Avec une mémoire vidéo dédiée, on doit copier ces données dans la mémoire vidéo pour le rendu, ce qui implique des transferts de données passant par le bus PCI-Express. Le processeur voit une partie de la mémoire vidéo, dans laquelle il peut lire ou écrire comme bon lui semble. Le reste de la mémoire vidéo est invisible du point de vue du processeur, mais manipulable par le GPU à sa guise. Il est possible pour le CPU de copier des données dans la portion invisible de la mémoire vidéo, mais cela se fait de manière indirecte en passant par le GPU d'abord. Il faut typiquement envoyer une commande spéciale au GPU, pour lui dire de charger une texture en mémoire vidéo, par exemple. Le GPU effectue alors une copie de la mémoire système vers la mémoire vidéo, en utilisant un contrôleur DMA intégré au GPU.

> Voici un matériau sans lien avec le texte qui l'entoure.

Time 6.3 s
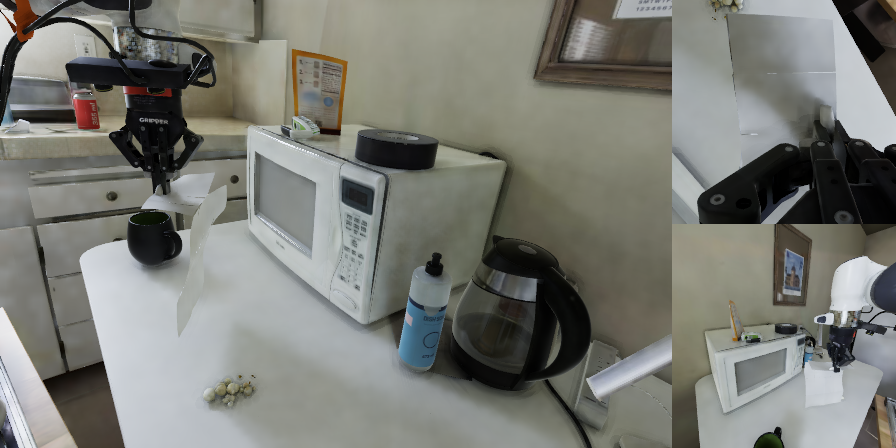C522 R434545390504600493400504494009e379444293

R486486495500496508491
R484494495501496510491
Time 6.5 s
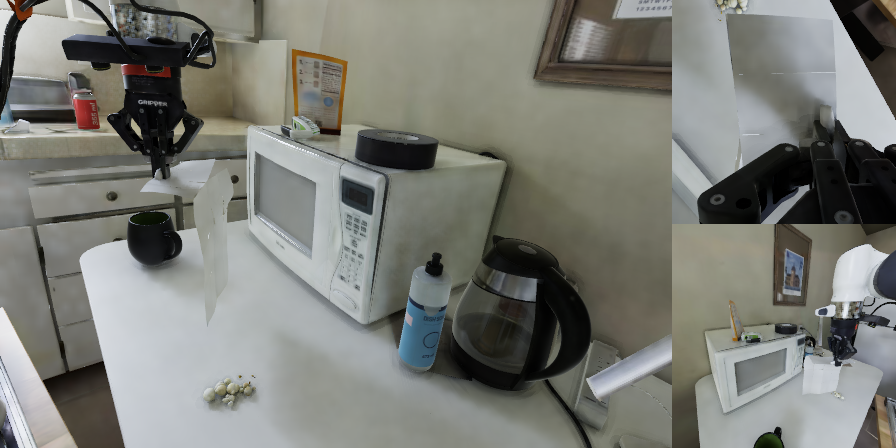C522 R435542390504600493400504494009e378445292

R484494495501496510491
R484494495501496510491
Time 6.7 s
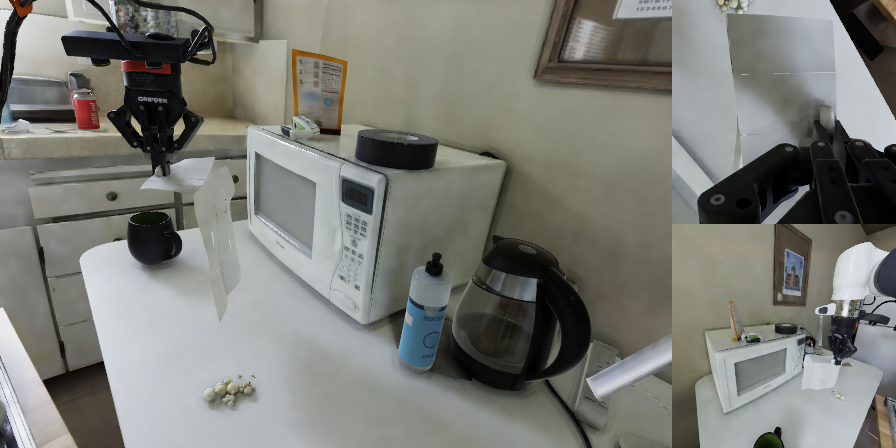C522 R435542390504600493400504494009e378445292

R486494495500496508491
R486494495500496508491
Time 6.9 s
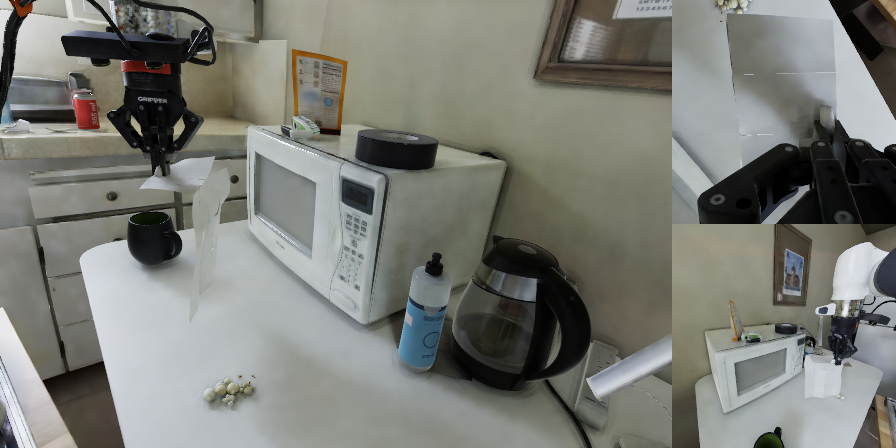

La gestion de la mémoire vidéo est prise en charge par le pilote de la carte graphique, sur le processeur. Elle a tendance à allouer les textures et d'autres données de grande taille dans la mémoire vidéo invisible, le reste étant placé ailleurs. Les copies DMA vers la mémoire vidéo invisible sont adaptées à des copies de grosses données comme les textures, mais elles marchent mal pour des données assez petites. Or, les jeux vidéos ont tendance à générer à la volée de nombreuses données de petite taille, qu'il faut copier en mémoire vidéo. Et c'est sans compter sur des ressources du pilote de périphériques, qui doivent être copiées en mémoire vidéo, comme le tampon de commande ou d'autres ressources. Et celles-ci ne peuvent pas forcément être copiées dans la mémoire vidéo invisible. Si la mémoire vidéo visible par le CPU est trop petite, les données précédentes sont copiées dans la mémoire visible par le CPU, en mémoire système, mais leur accès par le GPU est alors très lent. Aussi, plus la portion visible de la mémoire vidéo est grande, plus simple est la gestion de la mémoire vidéo par le pilote graphique. Et de ce point de vue, les choses ont évolué récemment.
Pour accéder à un périphérique PCI-Express, il faut configurer des registres spécialisés, appelés les Base Address Registers (BARs). La configuration des registres précise quelle portion de mémoire vidéo est adressable par le processeur, quelle est sa taille, sa position en mémoire vidéo, etc. Avant 2008, les BAR permettaient d’accéder à seulement 256 mégaoctets, pas plus. La gestion de la mémoire vidéo était alors difficile. Les échanges entre portion visible et invisible de la mémoire vidéo étaient complexes, demandaient d’exécuter des commandes spécifiques au GPU et autres. Après 2008, la spécification du PCI-Express ajouta un support de la technologie resizable bar, qui permet au processeur d’accéder directement à plus de 256 mégaoctets de mémoire vidéo, voire à la totalité de la mémoire vidéo. De nombreux fabricants de cartes graphiques commencent à incorporer cette technologie, qui demande quelques changements au niveau du système d'exploitation, des pilotes de périphériques et du matériel.